Christianson graduated from Walla Walla University with a bachelor’s degree in health science and medical school on his mind. After completing a master’s degree in public health and studying epidemiology at Loma Linda University, plans for medical school gave way to his love for young people, and he spent the next five years teaching at Loma Linda Academy.

In 2004 Christianson launched his career as a professional photographer. During the last 12 years, he has built an acclaimed wedding photography business, and he now travels across the United States and beyond capturing the legacy of his clients that include notable venture capitalists, hedge fund managers, and Hollywood producers and celebrities such as Ralph Lauren and the Bush family.

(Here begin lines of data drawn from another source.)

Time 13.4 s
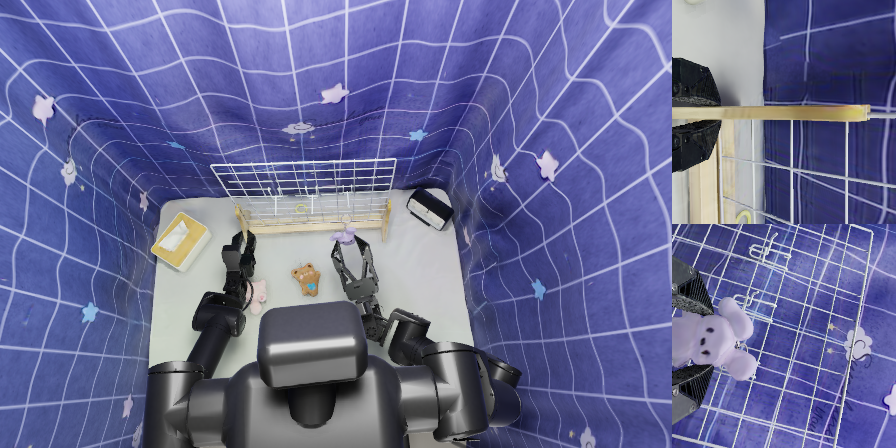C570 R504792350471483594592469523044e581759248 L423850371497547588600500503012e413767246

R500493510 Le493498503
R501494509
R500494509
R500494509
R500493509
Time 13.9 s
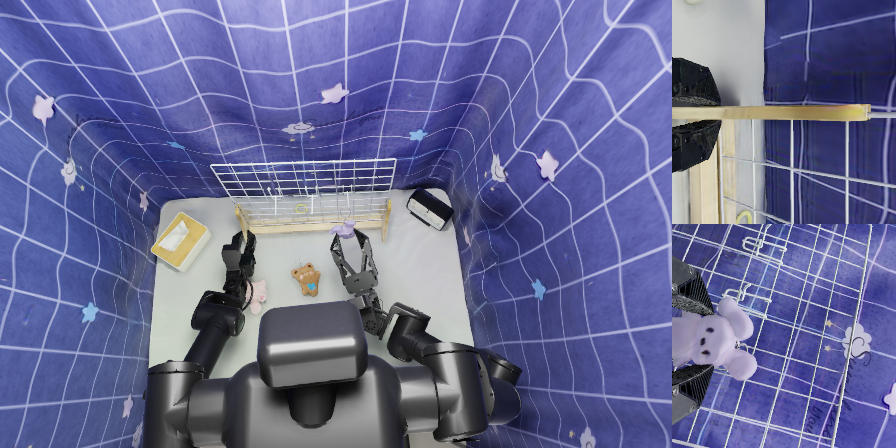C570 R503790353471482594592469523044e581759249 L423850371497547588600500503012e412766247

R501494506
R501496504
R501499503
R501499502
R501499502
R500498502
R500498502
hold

Most recently, he and his business partner, Lief Sorensen, started a new business in the payment services industry. That company, called P3, works across many sectors, but focuses primarily on health care payment services. Through P3, Christianson supports Adventist education by donating 50 percent of company profits to the educational system that was so influential in his life. Christianson says that Godly mentors throughout his time spent in the Adventist educational system, such as Tim Windemuth, Gary Hamburgh, and Ralph Perrin from the WWU health and physical education department, had a profound effect on his academic and spiritual experience.

When he isn’t working, Christianson; his wife, Charlene; and their three boys can be found biking, hiking, camping, fishing, skiing, and golfing near their Colorado home. He says his future goals are simple: to continue to be an active, helpful member of his community and church, and to further the success and mission of Adventist education through his latest business venture.

Charles Scriven '66

With the exception of his first year out of the seminary, Charles Scriven has had an editorial role or other direct responsibility for a magazine or journal his entire adult life. As a Walla Walla University student he was editor of the student newspaper, The Collegian; he was founding associate editor of Insight magazine; and he has served on the board of Adventist Forum, publisher of Spectrum magazine, since 2004. Scriven is also a writer who has contributed more than 100 essays and features for religious and devotional magazines.

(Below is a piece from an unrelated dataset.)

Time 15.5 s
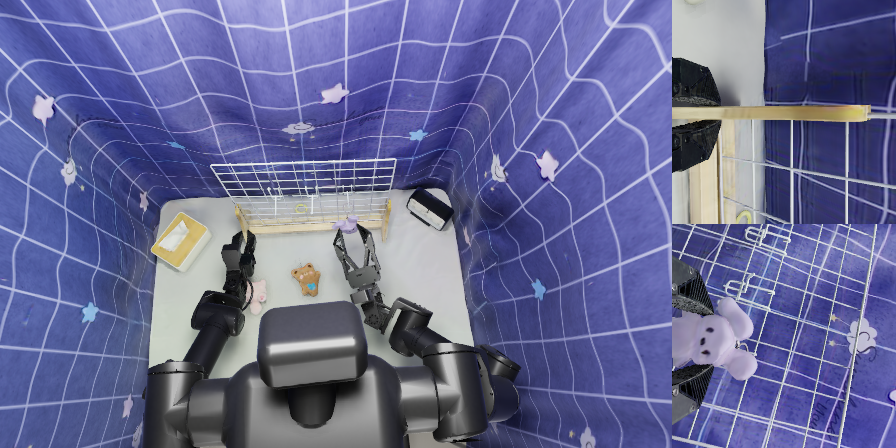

His influence within the Adventist church, however, extends well beyond the printed page. He taught journalism at WWU from 1974 to 1975 and theology from 1981 to 1986. He was senior pastor at the Sligo Seventh-day Adventist Church from 1985 to 1992 and president of Washington Adventist University from 1992 to 2000. He retired in 2013 as president of Kettering College where he led a team that renovated college learning and office spaces, oversaw the transition of the college from a two-year to a master’s-degree-granting institution, and saw enrollment increase from 500 students to nearly 1,000.

Scriven has a bachelor’s degree in theology and biblical languages from Walla Walla University, a master of divinity degree from Andrews University, and a doctorate from Graduate Theological Union with concentration in systematic theology and social ethics.

Since retirement, he continues scholarly writing for Adventist publications and others, such as The Christian Century and the Anglican Theological Review.